With the highly non-linear relations in the data, it would be silly to assume that a shallow model can capture them all or at least most of them. That is why we are working on a model with more layers to disentangle the data. Thus, we decided, in the spirit of unsupervised pre-training, to use an autoencoder to reduce the complexity of the input data. With it, we can reduce the dimensionality of the data and we get a first set of good features to describe the data. The idea is to feed the new features into the Siamese network to further disentangle the data. As noted, we suppose that more layers are required to build a proper model of the underlying data.

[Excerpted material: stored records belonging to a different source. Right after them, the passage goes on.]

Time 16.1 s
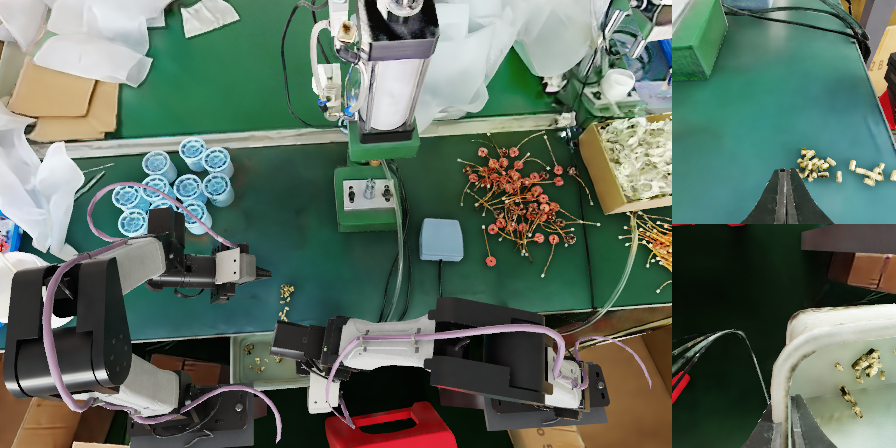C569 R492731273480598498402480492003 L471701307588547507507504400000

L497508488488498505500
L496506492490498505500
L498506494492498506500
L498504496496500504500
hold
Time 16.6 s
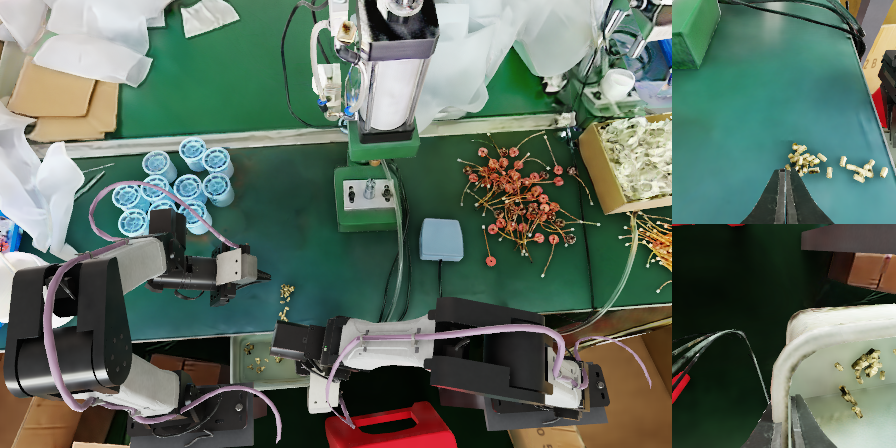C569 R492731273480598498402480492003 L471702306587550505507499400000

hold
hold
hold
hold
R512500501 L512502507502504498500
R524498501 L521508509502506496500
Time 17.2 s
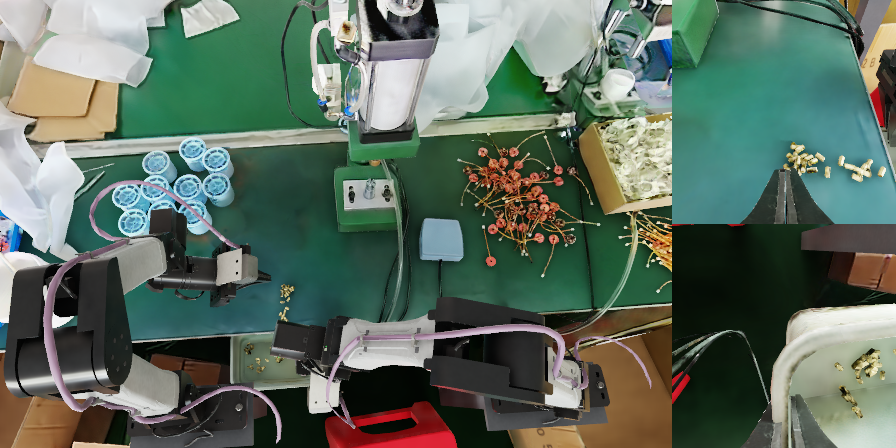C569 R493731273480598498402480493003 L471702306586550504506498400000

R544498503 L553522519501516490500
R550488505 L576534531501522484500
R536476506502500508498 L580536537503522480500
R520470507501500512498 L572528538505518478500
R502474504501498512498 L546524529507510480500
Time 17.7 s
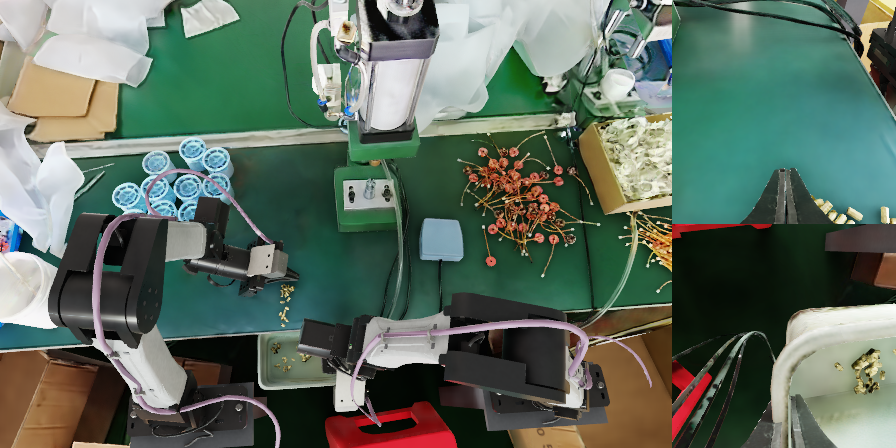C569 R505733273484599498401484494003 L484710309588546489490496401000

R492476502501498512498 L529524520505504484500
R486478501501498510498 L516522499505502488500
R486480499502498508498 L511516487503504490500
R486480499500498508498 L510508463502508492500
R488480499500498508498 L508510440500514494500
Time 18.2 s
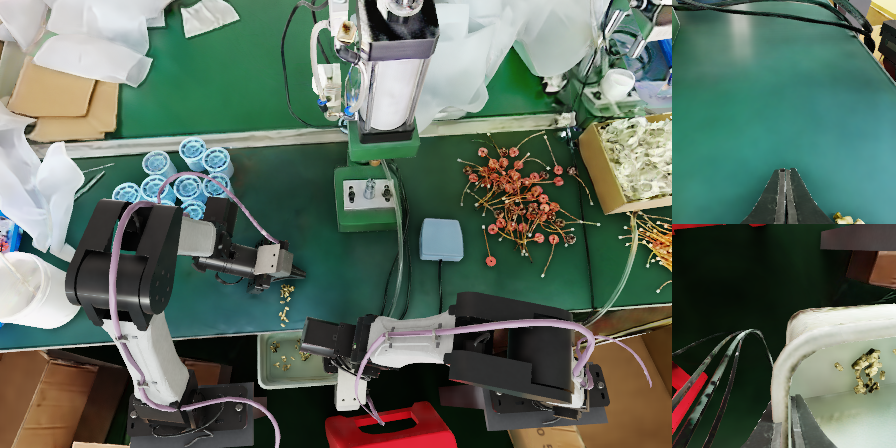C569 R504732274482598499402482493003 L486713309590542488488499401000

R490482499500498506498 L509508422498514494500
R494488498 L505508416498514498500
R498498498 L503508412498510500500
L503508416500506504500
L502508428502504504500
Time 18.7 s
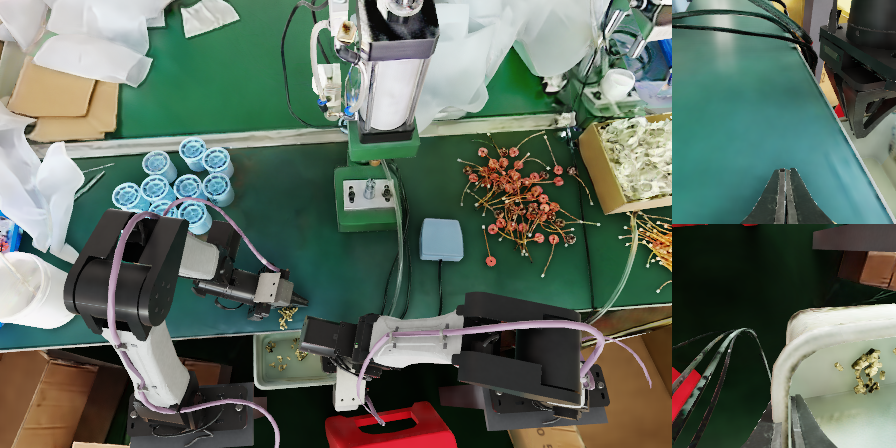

A while ago, we read some papers about conditional RBMs and since the concept is not restricted to this algorithm, we decided to enhance our AE with auxiliary information to get similar capabilities. The idea is similar to the discriminative RBM, but instead of conditioning on the hidden nodes, it is done on the visible nodes. To be more specific, we use an extra weight matrix with |visible| x |aux| entries to model the interactions between the aux data with the input data.
In a first setup, we used the genre information as the aux data to capture the relation of specific keywords with the genres. In this case, the aux vector is not always a one-hot vector since a movie might have several genres. For the regular input data, we use the keyword features. The model is identical to the classical AE except for the reconstruction step with is enhanced with the genre “bias”:
x_hat = f(dot(hidden, W.T) + bias_visible + dot(aux, V.T))
To see if the model really captured some relations, we treat each column of matrix V as a weight vector for a genre that describes how important the keywords are. We further sorted the weight by its magnitudes and consider only the top-k results. Here are some examples:
Crime: prison,attorney, murder, undercover
Sci-Fi: alien, machine, space, future
Horror: maniac, psychic, nightmare
War: war, nationality, anti, seal, government
Sport: players, sports, camp, training
Music: music, dance, blues, rock
As we can see, the model is clearly able to find correlations between genres and keywords. However, since the distribution of genres is very different, the approach does not work very well for general genres like ‘Action’ or ‘Drama’. In other words, the more specific a genre is, the easier it is to find some relations. For instance, about 20% of all movies are marked as ‘Drama’, while the genres with distinctive keywords have much lower % values: Crime/Sci-Fi/Horror/War/Sport/Music: 5/3/5/2/4/2
In terms of concepts, one could say that Drama is more diverse than Music or Sci-Fi which is the reason why so many movies are marked with this genre. The same is true for Comedy which has a percentage of about 15%. Stated differently, it is much more likely that a movie has funny or dramatical elements in it than it has western or war elements.